What is Grammatical Parallelism and Why It Matters
Academics and scientists who publish their research probably do not need any reason beyond professionalism to ensure that they always write clearly and correctly. They are professional researchers, professional authors and, in most cases, professional teachers as well. Text that is a model of clarity and completely free of errors conveys this professionalism and is also expected as a scholarly standard by publishers, colleagues, employers, students and other potential readers. However, there are additional reasons for observing the rules and practices of correct grammar and punctuation when writing scholarly prose. Primary among them is the accurate communication of complex material, in which the correct use of grammatical parallelism can play an important part. Parallelism enables the effective organisation of material in series and lists and also contributes to an accomplished writing style. Furthermore, it is known to increase the legibility of a text and render complicated sentences easier for readers to process, which can only inspire greater comprehension and retention of the research presented.
What exactly is grammatical parallelism?
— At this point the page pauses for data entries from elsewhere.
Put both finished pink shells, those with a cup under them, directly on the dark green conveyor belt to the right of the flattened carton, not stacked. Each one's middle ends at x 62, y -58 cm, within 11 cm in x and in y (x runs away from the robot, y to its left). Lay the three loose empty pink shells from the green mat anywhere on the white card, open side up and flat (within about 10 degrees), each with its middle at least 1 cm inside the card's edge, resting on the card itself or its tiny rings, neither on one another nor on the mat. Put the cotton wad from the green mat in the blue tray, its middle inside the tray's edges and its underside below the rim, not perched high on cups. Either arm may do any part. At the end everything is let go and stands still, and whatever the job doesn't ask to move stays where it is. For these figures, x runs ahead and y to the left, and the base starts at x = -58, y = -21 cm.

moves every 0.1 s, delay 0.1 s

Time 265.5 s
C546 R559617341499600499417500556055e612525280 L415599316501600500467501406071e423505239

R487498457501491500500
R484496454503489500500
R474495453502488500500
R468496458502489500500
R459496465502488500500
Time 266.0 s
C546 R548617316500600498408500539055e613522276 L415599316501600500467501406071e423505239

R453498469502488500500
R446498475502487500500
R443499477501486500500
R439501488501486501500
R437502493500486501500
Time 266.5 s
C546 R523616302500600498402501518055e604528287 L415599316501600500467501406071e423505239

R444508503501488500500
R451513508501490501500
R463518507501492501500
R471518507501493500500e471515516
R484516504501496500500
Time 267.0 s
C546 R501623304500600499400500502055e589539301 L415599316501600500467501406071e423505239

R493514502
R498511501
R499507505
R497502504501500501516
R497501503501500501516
Basically, it is a parallel construction in which there is a balance of similar phrases or clauses that share a particular grammatical structure. ‘The professor teaches English classes in the lecture hall, provides tutorial sessions in her office and offers writing advice on the university website’ observes parallelism, with all three activities expressed using the same syntactical pattern. Were one of the activities to be conveyed via a different grammatical structure, the parallelism would fall apart: ‘The professor teaches English classes in the lecture hall, provides tutorial sessions in her office and on the university website offers writing advice.’ The sentence is not only decidedly more awkward, but it has also become incorrect because the valid syntactical relationship between the subject of the sentence (the professor) and the last activity (on the university website offers writing advice) has been lost. The intended meaning has been obscured as well, with ‘The professor…on the university website offers writing advice’ connecting ‘on the university website’ with the ‘professor,’ not the ‘advice.’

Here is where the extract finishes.